We start with a look at Chryst's three classes. Here is his recruiting map for the 2012 Class - his first one. Note that the size of the Pitt logo is indicative of the star a recruit got. A two-star player equals a very small logo while a five-star recruit is denoted by the largest one. You also obviously can't make everything out because of the overlap, but those are the breaks.
And 2013 ...
And lastly, the most recent one of 2014:
Add it up, and here is Chryst's recruiting map for all three of his classes:
We see the usual amount of western Pennsylvania action, which isn't surprising. But the one thing we also see is a pretty wide branching out. Chryst is still remaining in his part of the country, but there's a lot of reaching out to places like New York, New Jersey, Maryland, Michigan, Wisconsin, and Ohio. He's even grabbed kids in places like Virginia, Illinois, Tennessee, Washington, Florida, Delaware, and Connecticut, on occasion.

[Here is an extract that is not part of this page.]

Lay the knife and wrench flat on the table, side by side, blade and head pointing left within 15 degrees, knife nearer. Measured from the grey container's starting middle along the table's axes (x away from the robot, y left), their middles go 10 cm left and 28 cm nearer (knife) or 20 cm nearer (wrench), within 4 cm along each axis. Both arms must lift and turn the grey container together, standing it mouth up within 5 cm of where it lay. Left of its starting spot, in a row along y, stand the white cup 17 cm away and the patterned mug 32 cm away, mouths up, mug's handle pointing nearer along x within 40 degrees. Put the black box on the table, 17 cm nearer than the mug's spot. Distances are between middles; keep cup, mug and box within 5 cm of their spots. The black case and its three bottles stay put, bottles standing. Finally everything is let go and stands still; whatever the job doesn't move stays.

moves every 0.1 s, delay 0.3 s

So with that in mind, here was the Stache's map for his final three classes at Pitt (2008 - 2010):
Wannstedt's entire focus was always putting a fence around western Pennsylvania and keeping the likes of Penn State, West Virginia, and Ohio State out. Sometimes that happened and sometimes it didn't, but his general strategy was pretty clear. The map is heavily saturated in western and eastern Pennsylvania, and while he went into places like Ohio, New Jersey and Maryland, that was really it. Even the Florida pipeline he had earlier in his Pitt career had dried up by that point as the focus went more east. There were the occasional grabs in other states, but Chryst has had that, too.

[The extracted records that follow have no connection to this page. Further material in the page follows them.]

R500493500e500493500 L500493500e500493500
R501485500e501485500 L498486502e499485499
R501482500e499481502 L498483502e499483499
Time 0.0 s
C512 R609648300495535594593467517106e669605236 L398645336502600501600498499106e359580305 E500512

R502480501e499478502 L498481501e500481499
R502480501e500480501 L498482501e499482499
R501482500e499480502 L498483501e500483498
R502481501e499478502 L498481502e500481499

Another thing to consider is that 2012 for Chryst was kind of a crapshoot. He had little time to work after just being hired and as a result, the majority of that class was from Pennsylvania and Ohio. There's a good chance that once the 2015 class is done that the map will be even more diverse if we replace that initial season.
The thing to watch is if Chryst continues to dig back into his old stomping grounds for kids or if that eventually dries up and he looks closer at eastern PA and takes more kids from the Mid-Atlantic region. With his long history in Wisconsin and established relationships with the high school coaches there, my guess is that pipeline remains open for quite a while if he wants it.
Most people don't really care all that much where these kids come from. The focus is on just finding the right ones, as it should be. But in case you needed a visual as a reminder that the approaches of Wannstedt and Chryst are vastly different, here it is.